Non-informative Censoring Assumption: May not hold in practical applications
Fixed Probe Depth: Does not consider dynamic probe depth adjustment
Discretization Approximation: Time discretization may lose information
Computational Complexity: Greedy algorithm may be slow on large-scale data

Future Directions

Semi-supervised Extension: Combining unlabeled data to improve performance
Informative Censoring: Relaxing non-informative censoring assumption
Dynamic Probing: Adjusting probe depth based on instance characteristics
Improved Approximation: Exploring more efficient maximum coverage approximation schemes

In-depth Evaluation

Strengths

Problem Novelty: First systematic study of de-censoring survival data under budget constraints
Method Rigor:
- Complete theoretical analysis with complexity and approximation guarantees
- Clever algorithm design effectively handling partial information acquisition
Experimental Sufficiency:
- Three real datasets with multiple evaluation metrics
- Comprehensive baseline comparisons and ablation studies
- Statistical significance verification
High Practical Value: Addresses real needs in medical, industrial, and related domains

Weaknesses

Assumption Limitations: Non-informative censoring assumption may not hold in practice
Method Constraints:
- Discretization may lose continuous time information
- Fixed probe depth lacks flexibility
Experimental Scope:
- Relatively limited dataset scale
- Lacks comparison with more SOTA survival analysis methods
Theoretical Analysis: Missing convergence and generalization error analysis

Impact

Academic Contribution:
- Opens new research direction, expected to inspire follow-up work
- Theoretical framework extensible to other incomplete information learning problems
Practical Value:
- Direct application to clinical trial design
- Applicable to industrial quality control and reliability testing
Method Generality: Framework adaptable to other active learning algorithms

Applicable Scenarios

Medical Research: Patient follow-up, clinical trial design
Industrial Applications: Product lifetime testing, failure prediction
Algorithm Analysis: Runtime prediction, performance evaluation
Financial Domain: Credit risk assessment, default prediction

References

The paper cites 41 related references, primarily including:

Original BatchBALD paper (Kirsch et al., 2019)
Classical survival analysis textbooks (Kleinbaum & Klein, 2012)
Maximum coverage problem research (Khuller et al., 1999)
Bayesian survival models (Qi et al., 2023)
Related active learning work (Vinzamuri et al., 2014; Hüttel et al., 2024)

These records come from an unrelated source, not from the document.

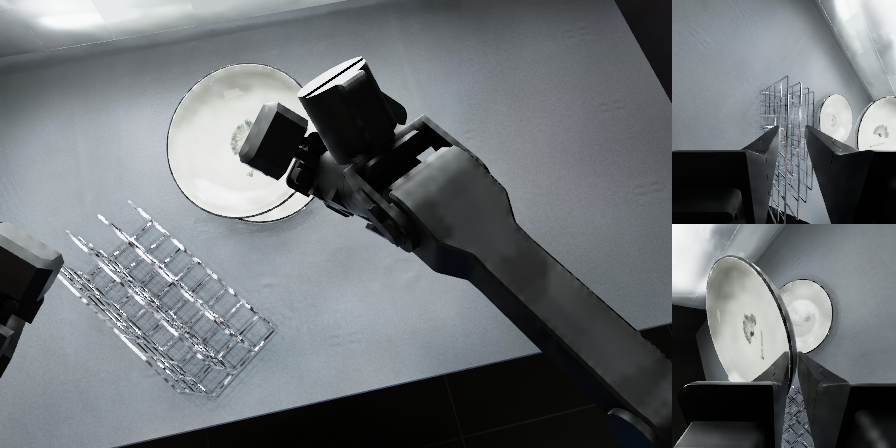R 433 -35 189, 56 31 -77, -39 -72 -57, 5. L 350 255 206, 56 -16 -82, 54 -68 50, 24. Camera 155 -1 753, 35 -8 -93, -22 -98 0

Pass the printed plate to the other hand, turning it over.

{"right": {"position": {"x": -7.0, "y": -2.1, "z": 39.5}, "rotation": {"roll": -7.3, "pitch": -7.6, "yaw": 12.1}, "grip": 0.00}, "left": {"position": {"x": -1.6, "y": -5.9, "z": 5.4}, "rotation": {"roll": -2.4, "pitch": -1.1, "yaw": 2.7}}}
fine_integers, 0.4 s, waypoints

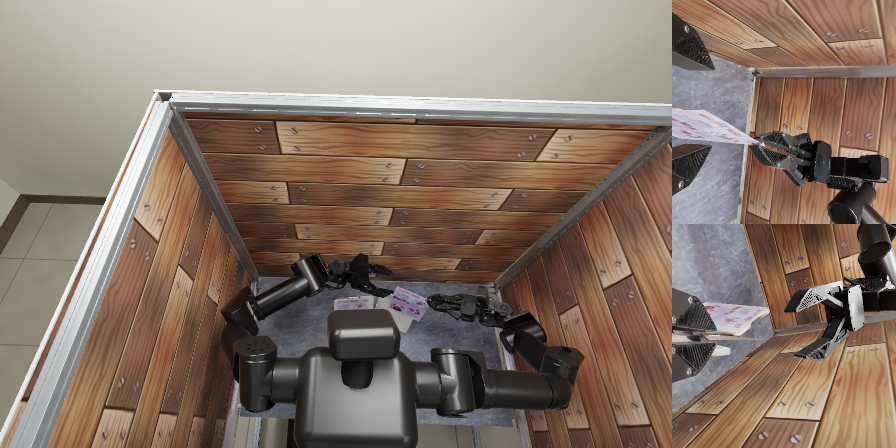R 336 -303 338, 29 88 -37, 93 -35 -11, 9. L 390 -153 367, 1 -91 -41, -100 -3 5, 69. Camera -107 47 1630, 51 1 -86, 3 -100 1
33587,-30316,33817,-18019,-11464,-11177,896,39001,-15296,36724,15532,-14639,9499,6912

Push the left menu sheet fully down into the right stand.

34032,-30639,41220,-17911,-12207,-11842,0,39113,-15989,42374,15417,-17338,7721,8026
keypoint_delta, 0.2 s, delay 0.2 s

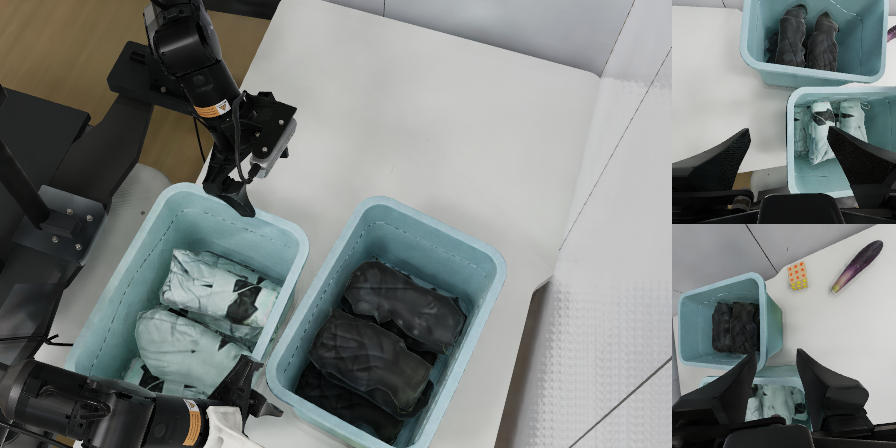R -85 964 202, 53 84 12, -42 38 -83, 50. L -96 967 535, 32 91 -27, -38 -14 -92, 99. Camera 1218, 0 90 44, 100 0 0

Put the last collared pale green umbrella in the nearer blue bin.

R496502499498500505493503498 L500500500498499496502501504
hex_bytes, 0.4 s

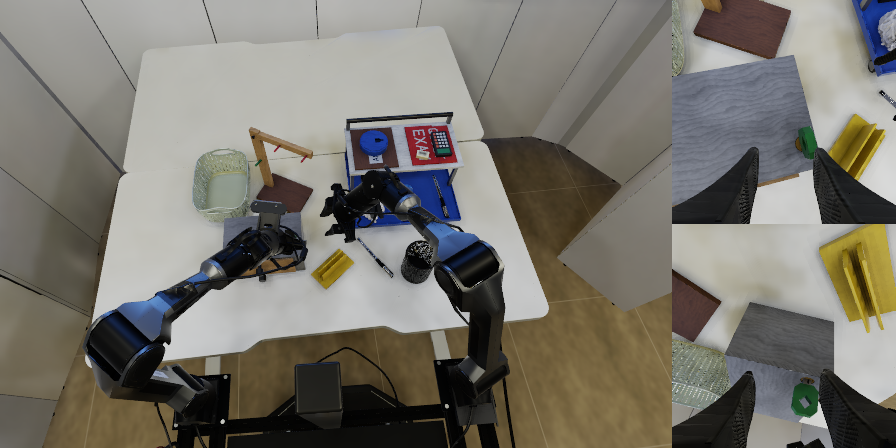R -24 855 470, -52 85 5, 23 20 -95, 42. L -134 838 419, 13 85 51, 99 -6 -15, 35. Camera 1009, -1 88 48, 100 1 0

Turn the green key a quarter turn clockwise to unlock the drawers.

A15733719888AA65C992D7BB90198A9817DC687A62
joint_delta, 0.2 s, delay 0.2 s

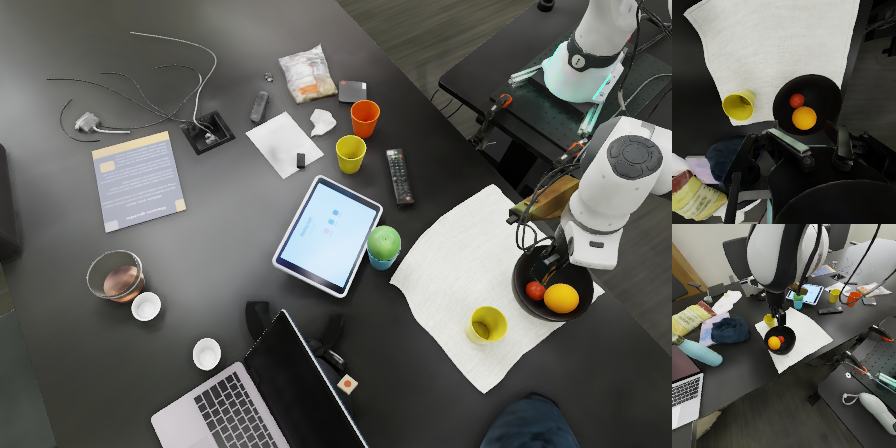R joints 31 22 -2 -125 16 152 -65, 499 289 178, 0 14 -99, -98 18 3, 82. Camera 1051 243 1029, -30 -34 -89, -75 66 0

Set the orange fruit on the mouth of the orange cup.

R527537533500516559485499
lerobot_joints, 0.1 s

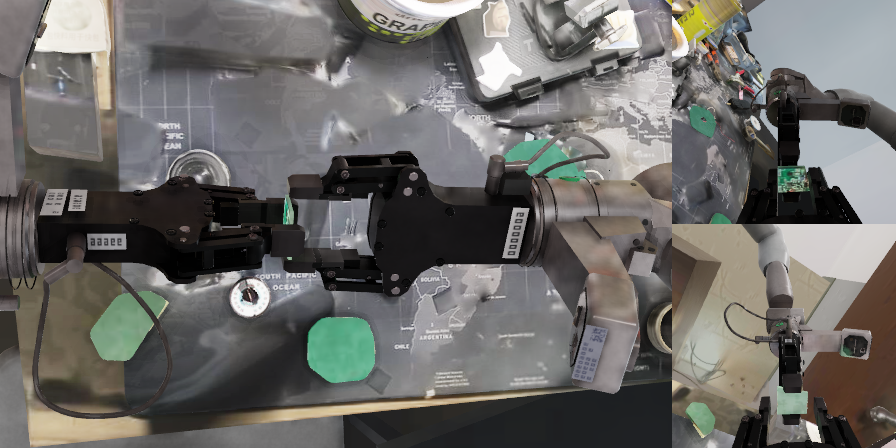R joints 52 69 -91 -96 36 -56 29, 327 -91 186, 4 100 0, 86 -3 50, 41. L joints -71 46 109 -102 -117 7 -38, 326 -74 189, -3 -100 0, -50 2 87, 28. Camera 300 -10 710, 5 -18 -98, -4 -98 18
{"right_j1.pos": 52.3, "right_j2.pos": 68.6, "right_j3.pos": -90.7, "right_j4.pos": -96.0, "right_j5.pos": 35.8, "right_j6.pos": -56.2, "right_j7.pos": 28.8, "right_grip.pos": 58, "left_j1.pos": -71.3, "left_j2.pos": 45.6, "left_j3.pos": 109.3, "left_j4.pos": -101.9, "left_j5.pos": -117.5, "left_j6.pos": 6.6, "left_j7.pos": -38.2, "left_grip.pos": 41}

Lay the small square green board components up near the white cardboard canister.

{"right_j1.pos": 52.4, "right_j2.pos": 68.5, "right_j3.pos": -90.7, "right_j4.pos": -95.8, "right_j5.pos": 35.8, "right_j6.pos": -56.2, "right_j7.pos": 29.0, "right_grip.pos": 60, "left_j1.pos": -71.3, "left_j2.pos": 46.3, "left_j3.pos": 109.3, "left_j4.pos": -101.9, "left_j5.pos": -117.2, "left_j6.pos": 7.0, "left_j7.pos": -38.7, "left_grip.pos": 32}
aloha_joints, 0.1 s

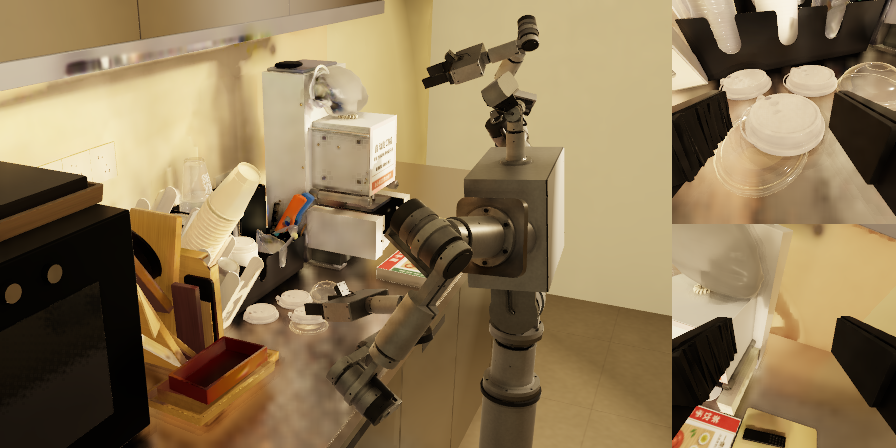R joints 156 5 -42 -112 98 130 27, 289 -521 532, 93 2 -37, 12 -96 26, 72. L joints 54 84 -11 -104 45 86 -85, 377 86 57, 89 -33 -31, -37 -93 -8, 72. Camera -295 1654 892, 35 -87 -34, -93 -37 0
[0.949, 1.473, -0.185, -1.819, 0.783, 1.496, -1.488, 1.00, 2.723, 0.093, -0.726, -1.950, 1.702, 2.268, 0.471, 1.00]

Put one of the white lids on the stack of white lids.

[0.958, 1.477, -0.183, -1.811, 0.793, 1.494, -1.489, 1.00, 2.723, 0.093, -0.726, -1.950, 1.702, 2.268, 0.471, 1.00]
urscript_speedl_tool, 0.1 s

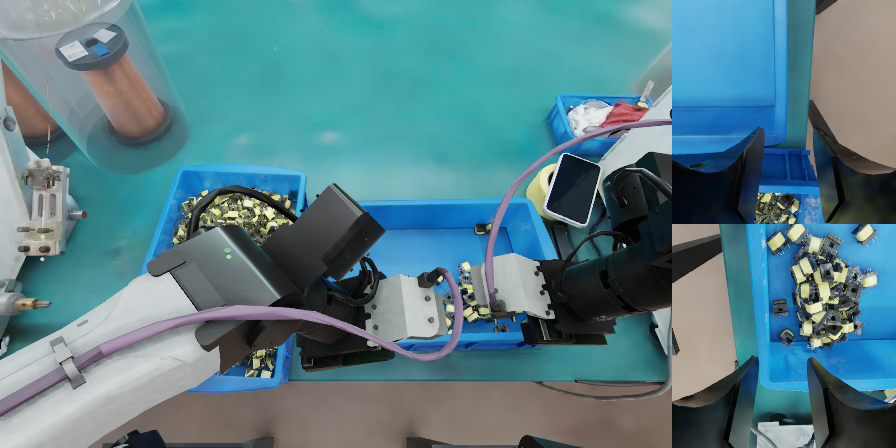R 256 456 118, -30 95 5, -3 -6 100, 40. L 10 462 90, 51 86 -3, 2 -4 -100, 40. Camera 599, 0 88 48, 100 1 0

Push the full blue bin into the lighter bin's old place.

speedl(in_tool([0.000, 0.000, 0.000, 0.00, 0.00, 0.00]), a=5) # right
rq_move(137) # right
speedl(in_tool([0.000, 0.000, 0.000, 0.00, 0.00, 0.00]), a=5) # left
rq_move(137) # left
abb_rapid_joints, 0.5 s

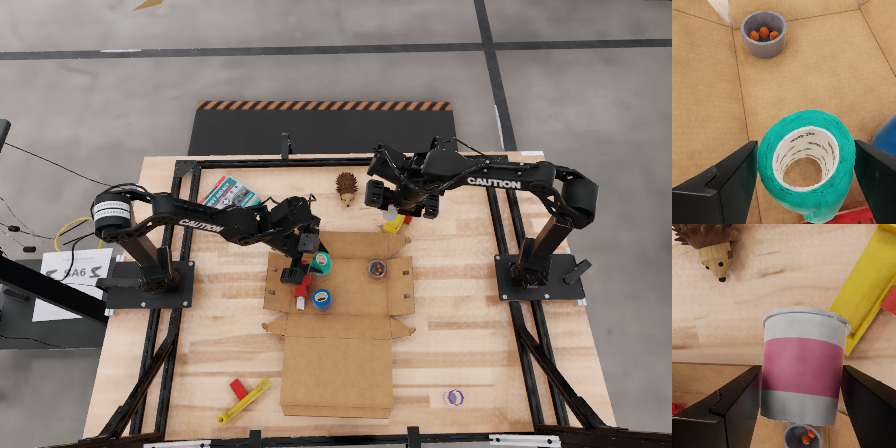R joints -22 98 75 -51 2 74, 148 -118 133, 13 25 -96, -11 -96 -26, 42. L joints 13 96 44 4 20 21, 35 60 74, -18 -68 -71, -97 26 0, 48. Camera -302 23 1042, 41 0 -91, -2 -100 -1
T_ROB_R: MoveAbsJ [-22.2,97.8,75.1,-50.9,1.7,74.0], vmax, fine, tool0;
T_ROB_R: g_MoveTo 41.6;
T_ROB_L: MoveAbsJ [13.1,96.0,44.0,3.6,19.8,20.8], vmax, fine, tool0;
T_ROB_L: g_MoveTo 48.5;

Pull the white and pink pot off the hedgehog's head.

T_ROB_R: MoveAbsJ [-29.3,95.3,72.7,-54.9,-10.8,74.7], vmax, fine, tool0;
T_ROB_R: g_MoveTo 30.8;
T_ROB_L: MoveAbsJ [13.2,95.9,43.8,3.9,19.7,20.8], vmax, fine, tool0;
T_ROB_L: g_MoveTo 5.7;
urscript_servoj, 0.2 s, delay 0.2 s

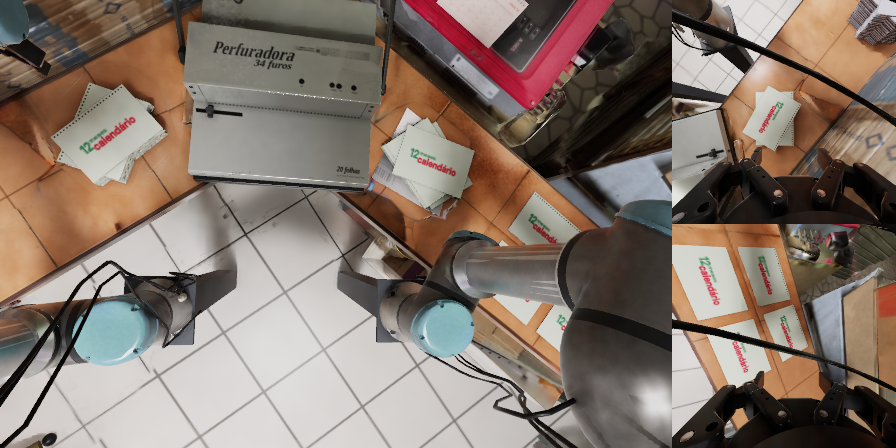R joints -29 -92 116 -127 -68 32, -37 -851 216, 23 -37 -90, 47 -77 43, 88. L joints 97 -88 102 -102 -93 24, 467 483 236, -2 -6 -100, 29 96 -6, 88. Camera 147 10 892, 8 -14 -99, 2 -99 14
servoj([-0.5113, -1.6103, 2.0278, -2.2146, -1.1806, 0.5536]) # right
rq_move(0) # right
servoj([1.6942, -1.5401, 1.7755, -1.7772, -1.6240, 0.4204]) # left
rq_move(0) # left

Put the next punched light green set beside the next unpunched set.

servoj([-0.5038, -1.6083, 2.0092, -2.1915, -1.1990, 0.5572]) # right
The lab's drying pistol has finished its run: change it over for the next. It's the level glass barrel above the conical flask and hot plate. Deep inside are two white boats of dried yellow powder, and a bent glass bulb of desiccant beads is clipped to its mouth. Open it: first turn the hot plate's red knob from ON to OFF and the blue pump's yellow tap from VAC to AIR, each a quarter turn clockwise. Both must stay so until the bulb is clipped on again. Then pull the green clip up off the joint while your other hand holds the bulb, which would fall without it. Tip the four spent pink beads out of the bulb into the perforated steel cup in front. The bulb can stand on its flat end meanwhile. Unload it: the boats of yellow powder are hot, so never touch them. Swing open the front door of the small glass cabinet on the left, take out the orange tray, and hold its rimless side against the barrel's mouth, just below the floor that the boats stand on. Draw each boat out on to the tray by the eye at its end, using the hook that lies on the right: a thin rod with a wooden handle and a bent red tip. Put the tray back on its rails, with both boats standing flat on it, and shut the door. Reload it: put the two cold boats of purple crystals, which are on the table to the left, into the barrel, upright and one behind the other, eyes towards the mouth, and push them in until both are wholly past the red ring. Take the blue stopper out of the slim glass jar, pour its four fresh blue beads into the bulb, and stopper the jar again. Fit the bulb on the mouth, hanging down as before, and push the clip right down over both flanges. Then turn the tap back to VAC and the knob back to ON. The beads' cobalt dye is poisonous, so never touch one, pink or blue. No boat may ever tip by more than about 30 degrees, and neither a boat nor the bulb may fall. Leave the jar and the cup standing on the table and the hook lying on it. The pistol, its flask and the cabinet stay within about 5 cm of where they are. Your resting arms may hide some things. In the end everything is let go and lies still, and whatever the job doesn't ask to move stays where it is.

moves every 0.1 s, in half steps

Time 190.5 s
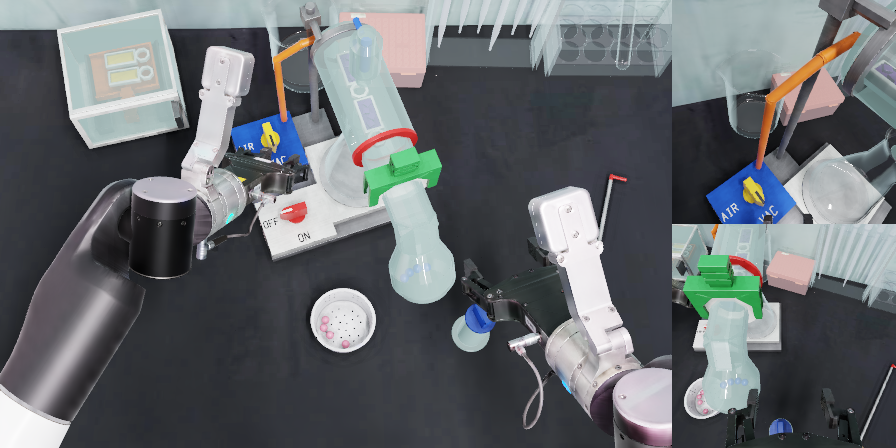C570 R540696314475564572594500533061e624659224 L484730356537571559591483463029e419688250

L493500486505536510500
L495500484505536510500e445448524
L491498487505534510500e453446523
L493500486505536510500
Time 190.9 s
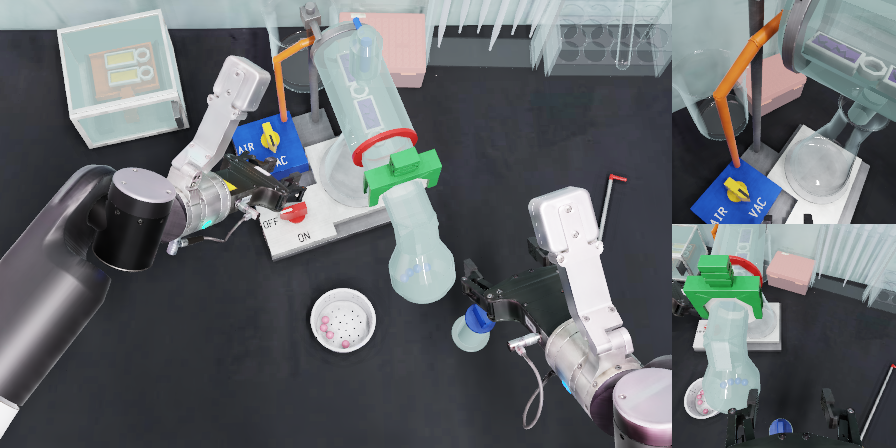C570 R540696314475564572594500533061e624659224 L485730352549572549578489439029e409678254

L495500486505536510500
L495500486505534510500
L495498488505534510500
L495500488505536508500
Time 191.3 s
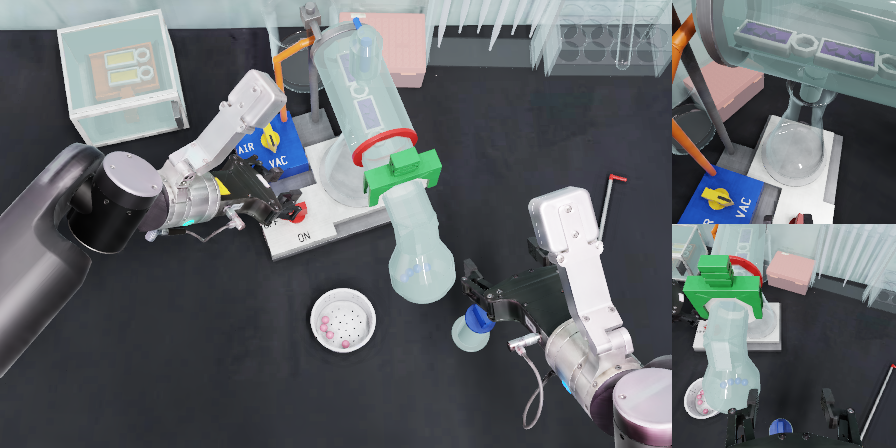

Overall Assessment: This is a high-quality machine learning paper that innovatively addresses active learning for survival data under budget constraints. The method design is clever, theoretical analysis rigorous, and experimental validation comprehensive. While certain assumption limitations exist, it provides effective solutions to important practical applications with significant academic value and practical significance.